How much is your business worth?

Jan. 1, 2020
Most business owners would not invest in stocks if they could not check their value, yet they do not know the value of their largest investment — their business.
Most business owners would not invest in stocks if they could not check their value, yet they do not know the value of their largest investment — their business.

They might rely on rules of thumb, such as EBITDA (earnings before interest, taxes, depreciation and amortization) and revenue multiples to estimate value. However, this can give an inaccurate estimate of a business' value, which can lead to bad decisions and missed opportunities.

For example, if you hear a competitor sold his business for six times EBITDA, you cannot assume your business would sell for that price. Without knowing the details of the transaction, you do not know whether the same multiple can be applied to your business. How do your gross margins and sales growth compare? How much are each of your salaries? If you do not have access to all the details, you cannot accurately assess your business' value.

Some business owners assume their balance sheets show the value of their business. However, the value of most businesses is different from the balance sheet amounts, which are based on historical amounts, not current values. Your equipment might be fully depreciated and show zero value on the balance sheet. If a buyer approached you today, would you sell for that price?

More value off the balance sheet

The value of a business is based on the cash flows. To understand — and increase — value, you must learn what drives cash flow and makes the business unique.

Accurately valuing a business involves answering questions about the company and its operations. Here are some examples:

  • What makes your customers buy? Could you command a higher price by repackaging and repositioning your products with an emphasis on quality or safety?
  • What is the value of the company's intellectual property? Assets such as software development costs, patents and trademarks might appear on the balance sheet at a cost that does not reflect true value. Other assets, such as customer lists, supply agreements or a highly trained workforce do not appear on the balance sheet.
  • What is the true cash flow to equity?
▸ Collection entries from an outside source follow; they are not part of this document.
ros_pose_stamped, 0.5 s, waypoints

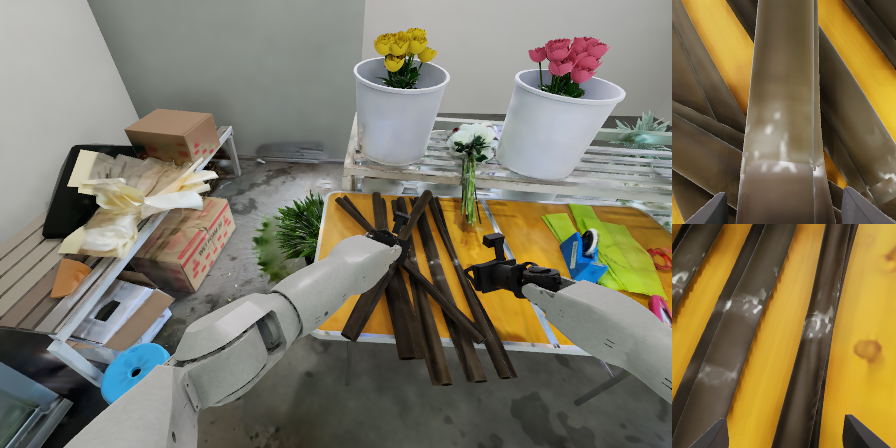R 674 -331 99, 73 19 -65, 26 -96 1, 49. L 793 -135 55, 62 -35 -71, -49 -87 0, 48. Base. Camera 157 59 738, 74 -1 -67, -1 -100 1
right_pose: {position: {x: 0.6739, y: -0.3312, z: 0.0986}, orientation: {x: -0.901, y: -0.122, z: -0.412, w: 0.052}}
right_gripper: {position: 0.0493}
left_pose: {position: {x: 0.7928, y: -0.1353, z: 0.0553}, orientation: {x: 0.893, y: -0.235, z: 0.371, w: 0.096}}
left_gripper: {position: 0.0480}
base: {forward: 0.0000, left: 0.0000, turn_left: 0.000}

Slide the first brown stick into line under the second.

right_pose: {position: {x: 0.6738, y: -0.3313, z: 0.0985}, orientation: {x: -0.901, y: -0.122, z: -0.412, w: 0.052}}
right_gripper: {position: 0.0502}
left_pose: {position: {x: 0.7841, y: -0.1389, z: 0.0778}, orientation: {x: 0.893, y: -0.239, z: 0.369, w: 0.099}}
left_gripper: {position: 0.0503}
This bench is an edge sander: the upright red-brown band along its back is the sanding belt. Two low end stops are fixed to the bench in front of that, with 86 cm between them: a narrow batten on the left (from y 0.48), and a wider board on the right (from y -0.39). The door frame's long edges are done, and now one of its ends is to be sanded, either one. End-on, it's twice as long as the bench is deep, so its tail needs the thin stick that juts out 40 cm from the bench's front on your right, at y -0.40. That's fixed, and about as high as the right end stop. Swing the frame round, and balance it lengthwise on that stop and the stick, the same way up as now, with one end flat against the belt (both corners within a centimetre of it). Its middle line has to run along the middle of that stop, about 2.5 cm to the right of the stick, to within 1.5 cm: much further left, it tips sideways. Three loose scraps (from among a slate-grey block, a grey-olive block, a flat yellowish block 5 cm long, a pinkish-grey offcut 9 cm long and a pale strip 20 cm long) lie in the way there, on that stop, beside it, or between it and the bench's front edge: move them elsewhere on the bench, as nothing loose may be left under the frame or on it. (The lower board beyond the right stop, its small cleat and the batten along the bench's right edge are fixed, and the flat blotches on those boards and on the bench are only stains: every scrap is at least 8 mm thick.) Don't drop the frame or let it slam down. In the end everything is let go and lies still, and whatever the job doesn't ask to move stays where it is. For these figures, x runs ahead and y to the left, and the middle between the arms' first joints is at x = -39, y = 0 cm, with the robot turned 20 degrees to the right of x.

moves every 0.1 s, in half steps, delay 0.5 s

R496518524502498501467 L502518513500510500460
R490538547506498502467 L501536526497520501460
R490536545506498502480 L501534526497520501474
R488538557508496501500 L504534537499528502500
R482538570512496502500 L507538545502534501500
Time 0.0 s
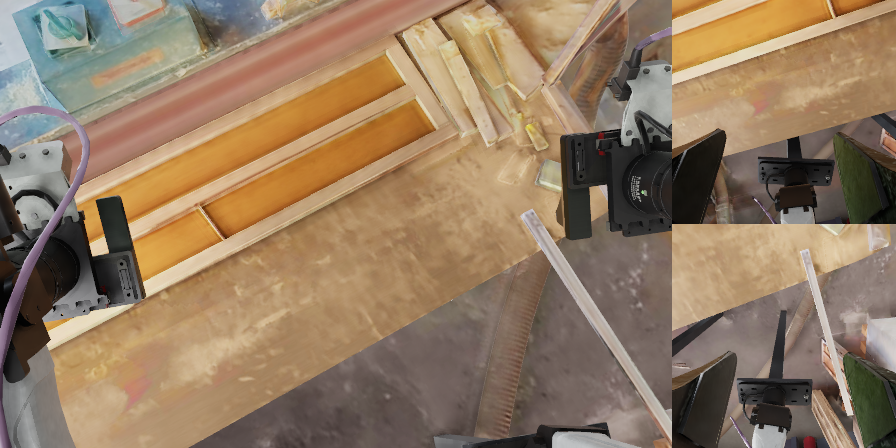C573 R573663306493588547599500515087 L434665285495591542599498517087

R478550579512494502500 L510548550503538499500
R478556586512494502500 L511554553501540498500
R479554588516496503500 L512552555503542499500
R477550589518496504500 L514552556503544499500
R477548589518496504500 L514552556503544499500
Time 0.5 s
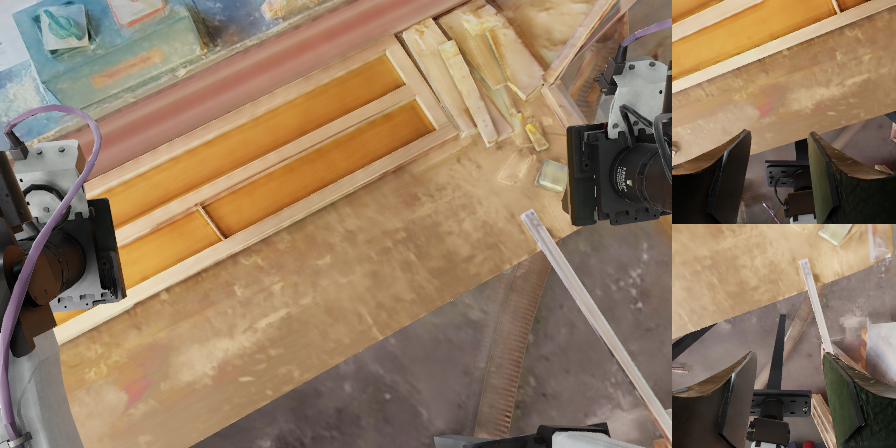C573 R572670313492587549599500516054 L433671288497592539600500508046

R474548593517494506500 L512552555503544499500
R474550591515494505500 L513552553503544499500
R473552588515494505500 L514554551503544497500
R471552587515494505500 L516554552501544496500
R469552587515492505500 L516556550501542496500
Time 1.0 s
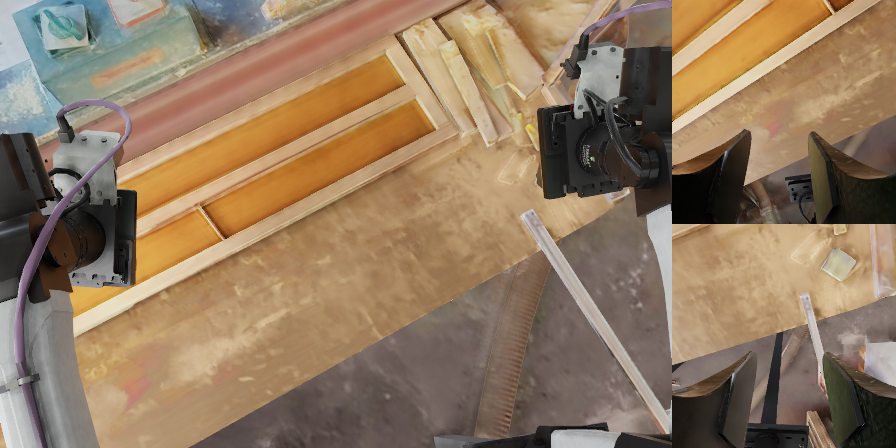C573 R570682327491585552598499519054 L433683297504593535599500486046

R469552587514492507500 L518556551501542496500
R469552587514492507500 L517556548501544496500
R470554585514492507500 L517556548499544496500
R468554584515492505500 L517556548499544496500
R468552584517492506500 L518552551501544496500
Is the owner's nonworking spouse driving a $100,000 Mercedes paid for by the company? Are family members on the payroll being paid appropriate salaries? Asking these questions can reveal a more accurate picture of the company's cash flow and value.
  • Is a solid management team in place? Having a solid non-ownership management team can be a huge boost to value. A buyer is concerned with his ability to generate cash flow after he has purchased your business. If the business is too heavily dependent on you, the business will have less value to a buyer.
  • How well is the company managed? Is the company using its assets to its greatest advantage? Compare a variety of factors to other companies in the same industry, such as sales per dollar of fixed assets and employee, gross margin and working capital turnover. If the business has a unique product or process, is it properly utilized?
  • Are there opportunities to improve the top line? Are appropriate resources devoted to sales and marketing, or are the salespeople simply order-takers? Are there opportunities to extend existing product lines or to tap new markets? Opportunities for sales growth can obviously have a huge impact on value.
  • How can operations be improved? How much can cash flow be improved by streamlining operations and cutting unnecessary costs? Are there nonessential assets that can be liquidated?
  • What are the company's hidden assets? Does the business have information other companies want, such as market intelligence or customer lists? Does the company have assets that would be difficult, risky or time-consuming for someone else to duplicate?

For example, one company had developed an extensive database of market intelligence on the office products market over 15 years. A large, publicly traded company purchased this company to get the database, because the larger company knew it could spend millions of dollars to gather the same information.

  • Who might be interested in buying? There are many potential buyers, each with different needs, goals and perceptions of value. Buyers for an auto parts distributor might include:

Competitors looking to expand product lines. Suppliers or customers wanting to integrate their supply chain. Private equity firms looking for investments. A company wanting to gain access to a particular customer. Buyers interested in the location. Companies wanting a known name. Understanding who the buyers are and what is important to them is key to understanding value.

See the full picture

There is a lot more to valuing a business than the numbers on the financial statement. To understand the value of a business, ask questions and dig for answers. It takes a lot of effort, but the payoff is a solid understanding of value — and the information necessary to make the right decisions for your future.